Seven former directors and two former acting directors -- whose tenures stretch back to the administration of former President Jimmy Carter -- published an op-ed in The New York Times on Monday, just days after the ousting of the CDC's new director Dr. Susan Monarez.

Sources told ABC News that Kennedy and Stefanie Spear, his principal deputy chief of staff, called on Monarez to support changes to COVID vaccine policy and the firings of high-level staff, which Monarez would not commit to.

The directors said Monarez's removal is the latest in a series of actions that could have a "wide-ranging impact" on "America's health security."

One of the co-authors, Dr. Richard Besser, president and CEO of the Robert Wood Johnson Foundation and acting director of the CDC during the administration of former President Barack Obama, said he and his colleagues are stunned at what they've seen.

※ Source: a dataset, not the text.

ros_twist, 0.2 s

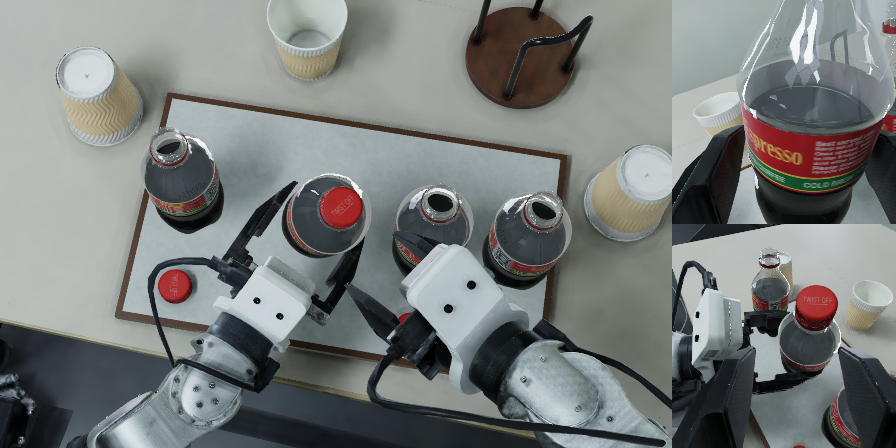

"What we are seeing taking place in the Department of Health and Human Services, and at CDC in particular, is not businesses as usual," he told ABC News. "There are always changes, different policy priorities when administration changes. But what we're seeing under the leadership of Secretary Robert F. Kennedy [Jr.] is something different altogether."

"He has come into his role as Secretary of Health and Human Services with a strong agenda that is centered on dismantling our vaccine system in America and limiting people's access to these life-saving, health-preserving interventions," Besser added.

HHS did not immediately reply to ABC News' request for comment.

Secretary of Health and Human Services Robert F. Kennedy Jr. speaks during a cabinet meeting with President Donald Trump in the Cabinet Room of the White House in Washington, August 26, 2025.
Mandel Ngan/AFP via Getty Images

In the op-ed, the former directors point to several decisions made by Kennedy including the firing of thousands of federal health workers, touting unproven treatments as measles was spreading in the U.S., and canceling $500 million in federally funded mRNA vaccine research.

The directors also referenced Kennedy's removal of all 17 members of the CDC's vaccine advisory committee and replacing them with his own hand-selected members, many of whom have shared vaccine-skeptic views.

Besser said the ousting of Monarez, along with the resignation of at least four top leaders, compelled him and his colleagues to speak out.

He told ABC News that their departures leave the U.S. vulnerable to every day health challenges as well as public health threats.

"We can't predict when the next pandemic will be here, but we know there will be future pandemics," Besser said. "There will be other infectious threats. There will be other public health challenges, and with this Secretary performing in the way that he is, it puts us all at risk."

He said he and the co-authors "don't agree on everything, but we agree that our federal public health system is in major jeopardy. The CDC, which had been looked to as the world's leading public health institution, is on life support and needs our attention immediately."

The op-ed called on Congress to oversee HHS, which it has authority to do. It echoes a social media post from Sen. Bill Cassidy (R-Louisiana), who said the departure of CDC leaders require oversight from the Senate committee he chairs.

The former directors also called on state and local governments to fill funding gaps left behind by some of Kennedy's actions.

"We represent individuals who served in every administration from Jimmy Carter through Donald Trump, Republicans and Democrats, and we were unified in our feeling that what we're seeing is extremely alarming and that Congress needs to step up and perform its oversight function," Besser told ABC News. "And so, we're hoping that our voices will add to some of the other voices that have been calling this out and that Congress will do its part."